In deze zaak, die voor het Gerechtshof Den Haag diende, betreft het een verwijzing na een arrest van de Hoge Raad van 27 januari 2012. De belanghebbende, [X] te [Z], had bezwaar gemaakt tegen navorderingsaanslagen in de vermogensbelasting over de jaren 1992 tot en met 1998, alsook over de jaren 1999 en 2000, waarbij boeten van 100 procent waren opgelegd. De Inspecteur had de navorderingsaanslagen en boetebeschikkingen gehandhaafd, maar het Gerechtshof Amsterdam had in een eerdere uitspraak van 10 februari 2011 deze uitspraken van de Inspecteur vernietigd en de boeten verminderd.
De Hoge Raad heeft het beroep van de belanghebbende in cassatie gegrond verklaard en de zaak terugverwezen naar het Gerechtshof Den Haag. Tijdens de mondelinge behandeling op 22 februari 2013 heeft de Inspecteur aangegeven dat hij niet in staat was het bewijs te leveren dat naar maatstaven van boeterecht van hem werd verlangd. Hierdoor heeft hij zich verenigd met het standpunt van de belanghebbende dat de verhogingen en boeten moesten vervallen.
Het Gerechtshof heeft geoordeeld dat het beroep van de belanghebbende gegrond is en heeft de uitspraken van de Inspecteur vernietigd.

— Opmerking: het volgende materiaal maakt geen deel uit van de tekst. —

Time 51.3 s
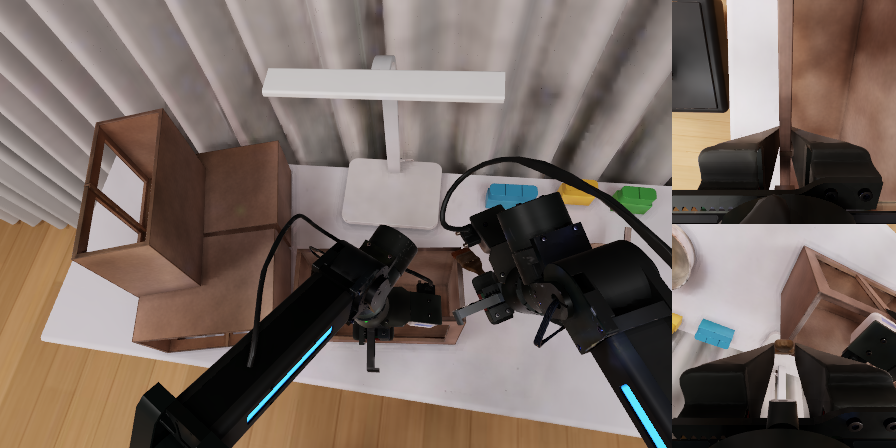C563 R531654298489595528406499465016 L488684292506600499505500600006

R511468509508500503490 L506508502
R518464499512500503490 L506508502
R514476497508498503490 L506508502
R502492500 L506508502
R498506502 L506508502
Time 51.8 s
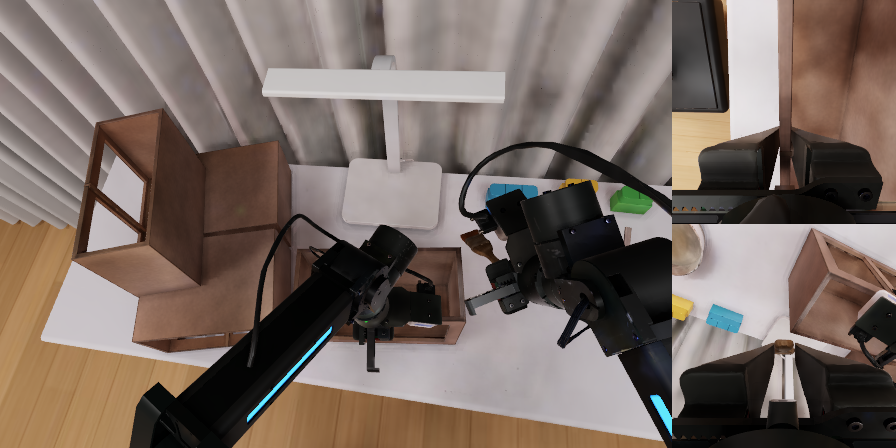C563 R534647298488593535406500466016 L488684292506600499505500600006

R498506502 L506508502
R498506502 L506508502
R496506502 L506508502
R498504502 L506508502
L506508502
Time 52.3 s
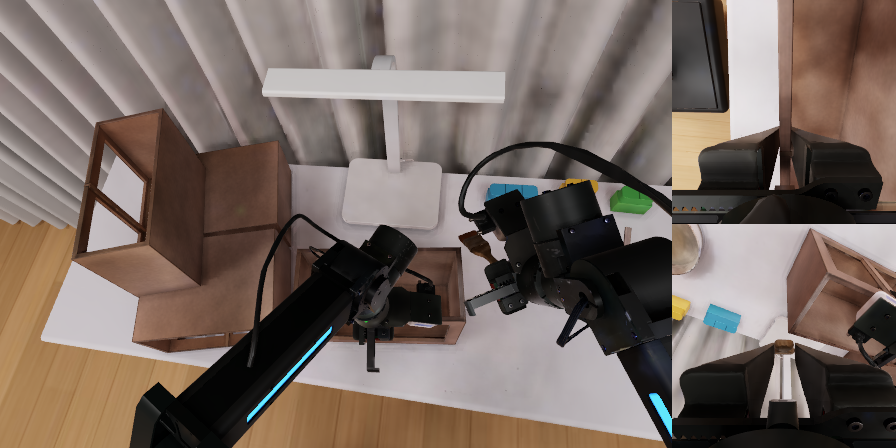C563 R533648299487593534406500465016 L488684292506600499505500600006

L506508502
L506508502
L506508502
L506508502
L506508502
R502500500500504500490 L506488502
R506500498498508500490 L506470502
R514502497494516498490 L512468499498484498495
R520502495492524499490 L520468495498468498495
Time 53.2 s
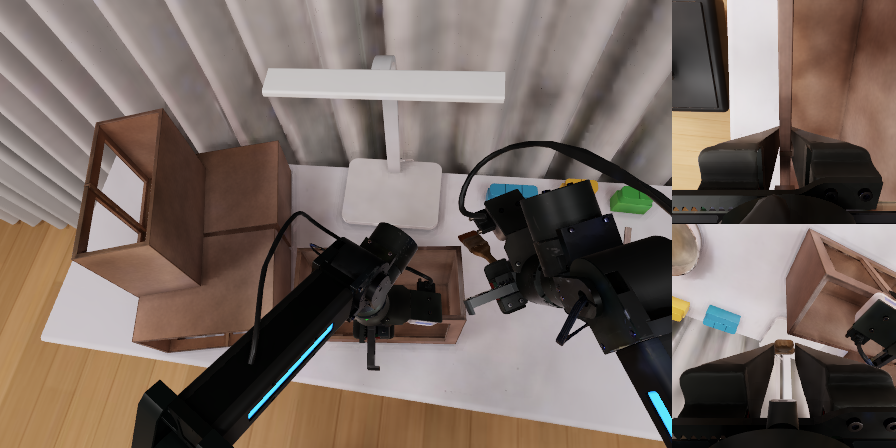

De navorderingsaanslagen zijn verminderd, de verhogingen zijn vervallen en de boetebeschikkingen zijn vernietigd. Tevens is de Inspecteur veroordeeld in de proceskosten van de belanghebbende, vastgesteld op € 708. De uitspraak is op 26 april 2013 in het openbaar uitgesproken, en partijen zijn geïnformeerd over de mogelijkheid om binnen zes weken beroep in cassatie in te stellen bij de Hoge Raad.